André Leroi-Gourhan, préhistorien spécialiste de l'art pariétal, et Roberte Nicole Hamayon, ethnologue spécialiste du chamanisme, ont depuis nuancé cette lecture.

Les attributions du chamane sont nombreuses : il communique avec les esprits à l’aide de la transe au cours de rituels mais également par le moyen de songes ou de visions.
La transe est en fait une pratique, un geste de la conscience, qui, souvent associée à des éléments rythmiques et musicaux, permet le « passage ».
Le chamane, pour Roberte Nicole Hamayon , est un personnage religieux, qui, de prime abord, se signale par une expression corporelle et un état psychique particulier, dont les tremblements sont l'élément le plus évocateur. Mais elle décrit également des bonds, des cris, des gesticulations. L’ensemble est en général suivi d’une chute dans l’inertie. Cependant tous les chamanes ne connaissent pas ce type de transe et certains chamanes amérindiens ont recours à des plantes psychotropes. Ce comportement est imputé par les sociétés intéressées au contact direct avec des êtres surnaturels ou esprits. « Ce contact est considéré comme le moyen d’action du chamane, grâce auquel il assure de multiples fonctions jugées indispensables à la vie de la communauté: elles vont de l’obtention de la chance à la chasse ou de la fécondité des êtres naturels et l’appel de la pluie jusqu’à la divination ou à la voyance, à la cure ou à l’envoi de certaines maladies, et aux relations avec les morts. […] Des éléments chamaniques ont été repérés dans les sociétés antiques (à propos du culte dionysiaque par exemple). »
Ainsi le thème du chamanisme, associé à un mode de vie primitif, appartenant surtout aux sociétés archaïques, est un phénomène bien identifié et quasiment universel. Est-ce une disposition psychique demandant une pratique individuelle comme le suggère Van Gennep en 1903, cité par Roberte Nicole Hamayon, lorsqu’il écrit qu’« il n’y a pas de religion chamanique, il y a seulement une sorte d’hommes» ? Mircea Eliade, dans un ouvrage général sur la question , propose d’y voir l’expérience religieuse à l’état brut. Pour lui le chamanisme repose sur l’idée de montée au ciel grâce à un axe du monde et se définit comme une technique extatique, compatible avec toutes sortes de croyances.

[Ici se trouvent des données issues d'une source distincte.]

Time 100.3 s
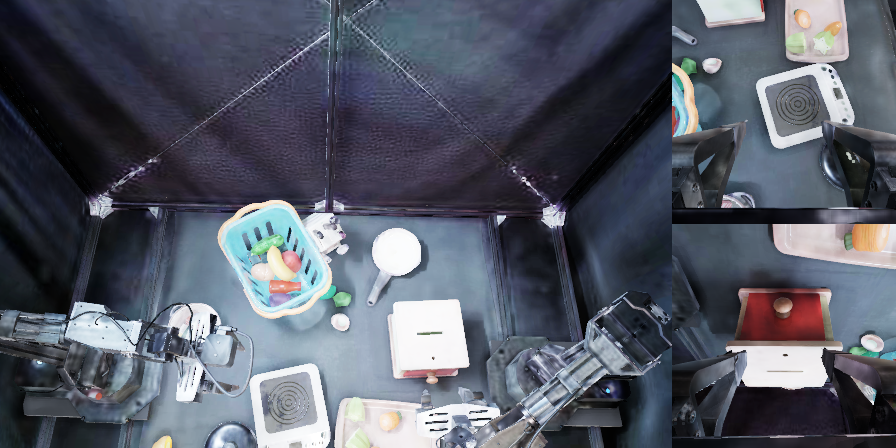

Son ouvrage a développé une vue mystique du chamanisme. En effet, le chamanisme, non lié à un dogme, procède à l’expérience métaphysique de deux niveaux de réalité, l’un naturel, l’autre surnaturel. Ces niveaux sont régis par des lois différentes. Pratiquement, le chamanisme se résume en des expériences psycho-extatiques provoquées, dont les formes sont très variables et dépendent des moyens utilisés par le chamane afin d’influencer les esprits, rééquilibrer des forces ou rétablir des harmonies. Le chamanisme étant avant tout un état d’esprit, tout membre de la société peut avoir, à des degrés divers, des activités de type chamanique (divination, magie, etc.). Le rôle du chamane, garant de la santé morale et physique du clan, est très éloigné de celui du prêtre dont l’action relève d’une idéologie ordonnant les rites et définissant le domaine du sacré. Mais, par ailleurs, des techniques de type chamanique ont été employées dans le cadre de certaines religions (par exemple : religions de l’Inde, bouddhisme tibétain, etc.).
Dans le chamanisme de chasse il a pour fonction première de garantir la vie du groupe en gérant les ressources naturelles que représente le gibier. Cette fonction de régulation qui, à la fois pallie les aléas de l’apparition du gibier et justifie sa prise par l’homme, est une fonction fondamentale. Comme le souligne Roberte Nicole Hamayon, cette gestion repose sur la conception que les êtres naturels dont les humains se nourrissent (gibier, poisson, végétaux) sont animés par des esprits, qui sont à l’animal ou à la plante ce que l’âme de l’homme est à son corpsElle consiste à établir et à entretenir des relations avec ces esprits pour avoir accès aux être naturels qu’ils animent. Autrement dit, les esprits  des animaux évoluent  dans le monde non sensible de la «surnature», le chaman pour les rejoindre doit lui-même se transformer en animal et épouser la fille de l'esprit donneur de gibier (l'esprit de la forêt).  
« Il s’agit d’à agir symboliquement sur la surnature, comprise comme ce qui anime la nature, en vue de pouvoir prélever dans les ressources de celle-ci. C’est la gestion globale de cet échange qui incombe à la fonction chamanique. Cet échange est régi par un accord, voire par une véritable relation d’alliance avec la surnatureMais la loi de l’échange veut que le chamane rende compensation pour sa prise. C’est lui-même qu’il rend, offrant finalement à la surnature animale sa propre force de vie: dans le cadre rituel, après son éclat de furie sauvage, il tombe comme mort, accomplissant dans sa propre personne la totalité du circuit d’échange entre humanité et surnature. Ainsi est-il voué à assumer jusqu’au bout le destin du modèle animal auquel il s’est d’abord identifié par la virilité: il doit, comme lui, finir en gibier ».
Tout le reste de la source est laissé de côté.